Yankees manager Aaron Boone ejected after fan mouths off to home plate umpire

New York Yankees manager Aaron Boone was ejected from his team's game against the Oakland Athletics on Monday for doing nothing. Absolutely nothing.

This isn't a "gotcha" scenario or a bait-and-switch. Boone did nothing to get ejected by home plate umpire Hunter Wendelstedt and was simply standing in the dugout. Unfortunately for him, he was standing directly underneath a mouthy fan who might have sounded an awful lot like Boone.

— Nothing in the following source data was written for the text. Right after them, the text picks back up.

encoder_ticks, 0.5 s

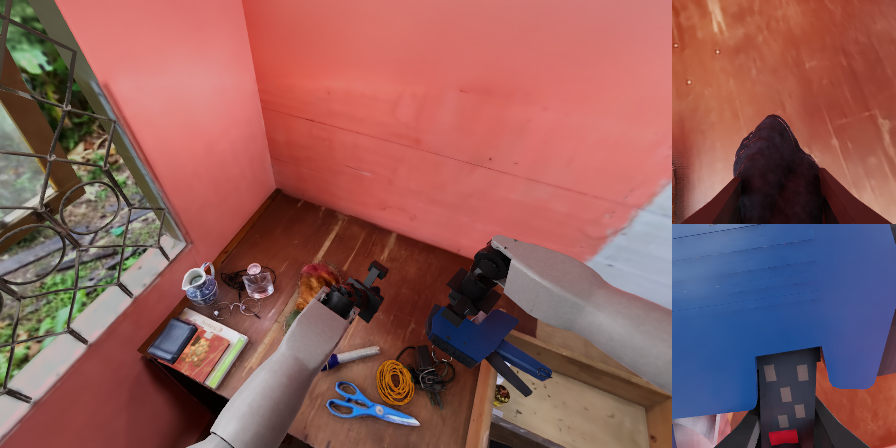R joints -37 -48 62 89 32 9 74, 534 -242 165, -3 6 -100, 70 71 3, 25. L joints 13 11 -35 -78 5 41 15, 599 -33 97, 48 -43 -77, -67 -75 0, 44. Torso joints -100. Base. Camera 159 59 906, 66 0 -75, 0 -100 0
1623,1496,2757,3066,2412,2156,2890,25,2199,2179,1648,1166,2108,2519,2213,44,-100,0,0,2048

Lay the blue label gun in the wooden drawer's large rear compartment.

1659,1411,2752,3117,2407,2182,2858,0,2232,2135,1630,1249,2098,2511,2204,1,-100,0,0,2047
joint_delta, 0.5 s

The whole incident started during the second at-bat of the game. With right fielder Tyler Nevin batting, Boone had been jawing at Wendelstedt, which Wendelstedt wasn't having. He warned Boone that he'd be ejected if he said anything else.

Barely 10 seconds later, Wendelstedt ejected Boone, who went totally nuclear.

It was obvious from the video that Boone hadn't said anything, so why did Wendelstedt eject him? A slo-mo replay revealed that a fan sitting above the Yankees dugout yelled something at Wendelstedt, who apparently thought it was Boone.

It's possible that Wendelstedt knew it wasn't Boone and didn't care. When Boone insisted that he hadn't said anything, Wendelstedt responded: "I don't care who said it. You're gone!"

Asked about the ejection after the Yankees' 2-0 loss to the A's, Boone said it was embarrassing and added that he could reach out to MLB about the call.

"It's embarrassing," Boone said of Wendelstedt's decision to eject him. "It really is a bad — it's embarrassing. … Obviously, it was not right."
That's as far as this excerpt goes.